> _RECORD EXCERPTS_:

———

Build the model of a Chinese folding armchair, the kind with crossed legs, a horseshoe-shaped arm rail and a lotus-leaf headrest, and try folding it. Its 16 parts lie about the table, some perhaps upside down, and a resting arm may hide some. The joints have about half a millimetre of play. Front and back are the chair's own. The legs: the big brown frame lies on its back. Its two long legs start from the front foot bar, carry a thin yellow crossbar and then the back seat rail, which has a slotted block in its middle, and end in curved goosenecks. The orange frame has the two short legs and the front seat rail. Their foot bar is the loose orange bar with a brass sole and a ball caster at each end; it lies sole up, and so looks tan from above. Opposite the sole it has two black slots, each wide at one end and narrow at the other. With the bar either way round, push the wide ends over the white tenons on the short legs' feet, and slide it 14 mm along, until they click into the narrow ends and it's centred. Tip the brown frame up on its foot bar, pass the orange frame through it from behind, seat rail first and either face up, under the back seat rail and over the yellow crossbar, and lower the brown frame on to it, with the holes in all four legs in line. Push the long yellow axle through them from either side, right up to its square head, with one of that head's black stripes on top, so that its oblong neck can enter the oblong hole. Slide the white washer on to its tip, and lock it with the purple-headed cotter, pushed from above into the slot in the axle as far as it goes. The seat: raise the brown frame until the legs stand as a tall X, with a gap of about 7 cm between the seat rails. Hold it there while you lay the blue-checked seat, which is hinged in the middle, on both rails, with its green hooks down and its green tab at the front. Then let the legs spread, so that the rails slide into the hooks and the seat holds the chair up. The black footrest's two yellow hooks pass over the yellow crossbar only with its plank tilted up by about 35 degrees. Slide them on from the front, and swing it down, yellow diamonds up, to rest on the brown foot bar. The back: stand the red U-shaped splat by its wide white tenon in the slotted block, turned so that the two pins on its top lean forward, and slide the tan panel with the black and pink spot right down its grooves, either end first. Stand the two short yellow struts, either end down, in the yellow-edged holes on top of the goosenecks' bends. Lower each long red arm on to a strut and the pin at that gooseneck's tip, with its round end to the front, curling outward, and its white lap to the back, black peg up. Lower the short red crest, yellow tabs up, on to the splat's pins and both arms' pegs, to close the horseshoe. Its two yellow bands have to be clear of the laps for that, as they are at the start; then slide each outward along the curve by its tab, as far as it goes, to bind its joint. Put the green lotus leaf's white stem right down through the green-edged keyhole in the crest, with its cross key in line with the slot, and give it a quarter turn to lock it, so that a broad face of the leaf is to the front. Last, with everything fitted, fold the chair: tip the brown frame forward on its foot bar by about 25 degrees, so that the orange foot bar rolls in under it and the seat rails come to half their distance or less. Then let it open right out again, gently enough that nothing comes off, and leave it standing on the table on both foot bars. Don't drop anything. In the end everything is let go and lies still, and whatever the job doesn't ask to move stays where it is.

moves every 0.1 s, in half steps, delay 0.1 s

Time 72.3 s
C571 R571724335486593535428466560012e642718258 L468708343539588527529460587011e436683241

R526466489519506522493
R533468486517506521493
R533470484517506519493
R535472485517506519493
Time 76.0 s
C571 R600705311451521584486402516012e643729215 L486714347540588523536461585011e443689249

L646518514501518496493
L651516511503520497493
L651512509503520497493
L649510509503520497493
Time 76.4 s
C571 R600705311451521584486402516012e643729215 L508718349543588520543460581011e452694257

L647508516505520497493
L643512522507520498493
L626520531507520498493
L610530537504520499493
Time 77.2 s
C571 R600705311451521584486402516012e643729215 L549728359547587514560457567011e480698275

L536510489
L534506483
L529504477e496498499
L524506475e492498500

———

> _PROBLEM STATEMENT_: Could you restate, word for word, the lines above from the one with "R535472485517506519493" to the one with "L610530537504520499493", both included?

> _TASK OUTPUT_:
R535472485517506519493
Time 76.0 s
C571 R600705311451521584486402516012e643729215 L486714347540588523536461585011e443689249

L646518514501518496493
L651516511503520497493
L651512509503520497493
L649510509503520497493
Time 76.4 s
C571 R600705311451521584486402516012e643729215 L508718349543588520543460581011e452694257

L647508516505520497493
L643512522507520498493
L626520531507520498493
L610530537504520499493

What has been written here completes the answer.